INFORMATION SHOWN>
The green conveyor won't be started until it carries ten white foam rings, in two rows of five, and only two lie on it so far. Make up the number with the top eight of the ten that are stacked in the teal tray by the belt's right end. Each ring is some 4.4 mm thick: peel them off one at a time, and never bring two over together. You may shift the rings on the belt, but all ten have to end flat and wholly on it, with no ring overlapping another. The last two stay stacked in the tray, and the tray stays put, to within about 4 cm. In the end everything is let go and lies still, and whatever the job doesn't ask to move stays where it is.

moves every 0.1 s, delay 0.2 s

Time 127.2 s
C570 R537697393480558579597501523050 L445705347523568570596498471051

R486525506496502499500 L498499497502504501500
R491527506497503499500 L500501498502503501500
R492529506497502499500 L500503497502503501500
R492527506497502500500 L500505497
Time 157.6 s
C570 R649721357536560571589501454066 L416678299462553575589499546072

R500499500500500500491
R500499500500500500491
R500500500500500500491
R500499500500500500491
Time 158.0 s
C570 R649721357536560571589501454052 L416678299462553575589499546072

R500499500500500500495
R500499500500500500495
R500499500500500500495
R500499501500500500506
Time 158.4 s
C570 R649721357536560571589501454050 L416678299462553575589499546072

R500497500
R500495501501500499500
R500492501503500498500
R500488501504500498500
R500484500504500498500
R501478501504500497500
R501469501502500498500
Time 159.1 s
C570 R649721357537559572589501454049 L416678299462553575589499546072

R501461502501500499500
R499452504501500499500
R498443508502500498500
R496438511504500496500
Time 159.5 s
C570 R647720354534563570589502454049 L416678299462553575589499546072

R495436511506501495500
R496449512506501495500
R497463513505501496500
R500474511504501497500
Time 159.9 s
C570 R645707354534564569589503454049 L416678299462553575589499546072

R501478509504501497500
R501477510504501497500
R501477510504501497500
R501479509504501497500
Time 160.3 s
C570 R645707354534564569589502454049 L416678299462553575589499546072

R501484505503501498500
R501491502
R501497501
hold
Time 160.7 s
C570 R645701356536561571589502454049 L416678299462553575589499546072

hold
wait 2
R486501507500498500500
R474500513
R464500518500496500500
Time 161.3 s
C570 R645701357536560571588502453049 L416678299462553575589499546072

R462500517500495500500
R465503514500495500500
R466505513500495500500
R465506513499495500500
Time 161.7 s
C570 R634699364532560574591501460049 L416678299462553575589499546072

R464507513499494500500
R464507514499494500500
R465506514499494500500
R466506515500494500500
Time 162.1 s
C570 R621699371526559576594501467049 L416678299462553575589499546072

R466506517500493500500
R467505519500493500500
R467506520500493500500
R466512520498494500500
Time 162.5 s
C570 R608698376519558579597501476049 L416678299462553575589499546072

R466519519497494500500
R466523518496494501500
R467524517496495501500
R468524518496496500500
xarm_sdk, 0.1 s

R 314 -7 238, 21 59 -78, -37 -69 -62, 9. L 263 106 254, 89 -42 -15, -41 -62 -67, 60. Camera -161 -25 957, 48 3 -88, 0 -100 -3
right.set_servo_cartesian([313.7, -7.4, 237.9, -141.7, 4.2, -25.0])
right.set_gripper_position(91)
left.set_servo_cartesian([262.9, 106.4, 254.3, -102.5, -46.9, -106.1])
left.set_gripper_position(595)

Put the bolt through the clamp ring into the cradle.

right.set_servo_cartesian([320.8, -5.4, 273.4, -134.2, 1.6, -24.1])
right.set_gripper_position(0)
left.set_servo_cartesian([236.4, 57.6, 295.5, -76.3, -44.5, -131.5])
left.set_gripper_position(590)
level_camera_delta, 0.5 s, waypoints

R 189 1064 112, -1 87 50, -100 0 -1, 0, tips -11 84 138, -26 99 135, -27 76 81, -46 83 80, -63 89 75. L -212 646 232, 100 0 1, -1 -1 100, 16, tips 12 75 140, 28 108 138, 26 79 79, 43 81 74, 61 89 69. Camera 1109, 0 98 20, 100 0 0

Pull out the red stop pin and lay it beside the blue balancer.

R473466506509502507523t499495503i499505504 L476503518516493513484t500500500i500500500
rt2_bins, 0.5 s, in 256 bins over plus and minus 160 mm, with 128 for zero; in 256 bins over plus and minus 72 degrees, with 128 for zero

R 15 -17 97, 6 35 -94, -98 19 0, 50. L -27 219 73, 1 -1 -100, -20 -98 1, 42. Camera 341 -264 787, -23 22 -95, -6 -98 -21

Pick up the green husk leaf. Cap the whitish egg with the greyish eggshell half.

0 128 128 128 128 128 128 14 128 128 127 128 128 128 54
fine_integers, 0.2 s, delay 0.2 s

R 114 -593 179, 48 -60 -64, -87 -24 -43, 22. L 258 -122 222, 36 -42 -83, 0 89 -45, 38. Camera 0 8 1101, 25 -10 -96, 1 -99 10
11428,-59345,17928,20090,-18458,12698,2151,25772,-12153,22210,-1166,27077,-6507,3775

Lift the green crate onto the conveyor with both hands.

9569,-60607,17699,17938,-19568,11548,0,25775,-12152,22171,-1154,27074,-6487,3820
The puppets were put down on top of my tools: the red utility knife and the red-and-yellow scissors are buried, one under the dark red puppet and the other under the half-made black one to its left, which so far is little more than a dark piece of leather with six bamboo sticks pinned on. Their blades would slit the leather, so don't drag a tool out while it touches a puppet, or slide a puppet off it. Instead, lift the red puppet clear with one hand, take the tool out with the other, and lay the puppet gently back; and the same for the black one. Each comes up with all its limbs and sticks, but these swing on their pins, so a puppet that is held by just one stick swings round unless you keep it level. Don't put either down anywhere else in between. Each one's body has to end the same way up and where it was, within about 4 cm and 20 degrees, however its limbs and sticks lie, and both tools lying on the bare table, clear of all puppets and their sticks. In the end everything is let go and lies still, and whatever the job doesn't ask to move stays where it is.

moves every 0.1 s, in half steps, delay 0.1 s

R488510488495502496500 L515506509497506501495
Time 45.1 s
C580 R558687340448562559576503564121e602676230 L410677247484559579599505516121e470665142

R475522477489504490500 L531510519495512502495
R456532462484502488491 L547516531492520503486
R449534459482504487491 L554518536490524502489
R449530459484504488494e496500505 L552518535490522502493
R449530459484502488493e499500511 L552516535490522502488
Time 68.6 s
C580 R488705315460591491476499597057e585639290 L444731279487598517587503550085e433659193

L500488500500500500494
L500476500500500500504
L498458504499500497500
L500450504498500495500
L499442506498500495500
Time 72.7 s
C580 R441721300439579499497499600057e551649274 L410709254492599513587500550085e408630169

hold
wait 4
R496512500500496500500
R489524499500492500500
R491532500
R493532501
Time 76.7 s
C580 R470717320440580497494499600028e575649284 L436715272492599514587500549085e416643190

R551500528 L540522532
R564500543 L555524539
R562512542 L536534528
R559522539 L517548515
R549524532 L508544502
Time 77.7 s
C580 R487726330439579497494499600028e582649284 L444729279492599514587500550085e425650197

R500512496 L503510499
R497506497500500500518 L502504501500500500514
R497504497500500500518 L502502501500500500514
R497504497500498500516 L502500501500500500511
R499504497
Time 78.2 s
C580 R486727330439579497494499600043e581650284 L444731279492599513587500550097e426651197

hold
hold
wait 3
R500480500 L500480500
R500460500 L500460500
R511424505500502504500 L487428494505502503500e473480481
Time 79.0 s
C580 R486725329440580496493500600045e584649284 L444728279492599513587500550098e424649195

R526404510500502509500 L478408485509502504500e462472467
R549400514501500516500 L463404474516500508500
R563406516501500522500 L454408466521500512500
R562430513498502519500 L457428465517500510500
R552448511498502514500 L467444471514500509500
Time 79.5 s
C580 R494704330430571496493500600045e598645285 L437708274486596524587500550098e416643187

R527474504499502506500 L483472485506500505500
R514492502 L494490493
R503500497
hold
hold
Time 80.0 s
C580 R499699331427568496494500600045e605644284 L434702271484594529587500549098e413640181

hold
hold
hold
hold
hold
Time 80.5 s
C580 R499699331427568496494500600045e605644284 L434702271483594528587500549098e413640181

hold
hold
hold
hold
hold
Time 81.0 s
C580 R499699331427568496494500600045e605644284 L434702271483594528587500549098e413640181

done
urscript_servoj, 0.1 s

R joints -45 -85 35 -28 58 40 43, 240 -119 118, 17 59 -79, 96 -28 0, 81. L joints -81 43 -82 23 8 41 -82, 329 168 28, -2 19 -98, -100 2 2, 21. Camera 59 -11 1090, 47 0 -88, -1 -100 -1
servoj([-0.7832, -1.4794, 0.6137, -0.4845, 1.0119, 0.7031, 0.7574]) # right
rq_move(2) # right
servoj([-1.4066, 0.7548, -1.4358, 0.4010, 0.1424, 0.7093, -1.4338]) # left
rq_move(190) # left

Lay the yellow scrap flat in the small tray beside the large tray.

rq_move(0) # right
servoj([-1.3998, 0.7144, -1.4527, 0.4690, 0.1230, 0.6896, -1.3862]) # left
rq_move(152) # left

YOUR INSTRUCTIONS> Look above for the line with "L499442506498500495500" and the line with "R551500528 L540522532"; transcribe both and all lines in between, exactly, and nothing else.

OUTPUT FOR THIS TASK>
L499442506498500495500
Time 72.7 s
C580 R441721300439579499497499600057e551649274 L410709254492599513587500550085e408630169

hold
wait 4
R496512500500496500500
R489524499500492500500
R491532500
R493532501
Time 76.7 s
C580 R470717320440580497494499600028e575649284 L436715272492599514587500549085e416643190

R551500528 L540522532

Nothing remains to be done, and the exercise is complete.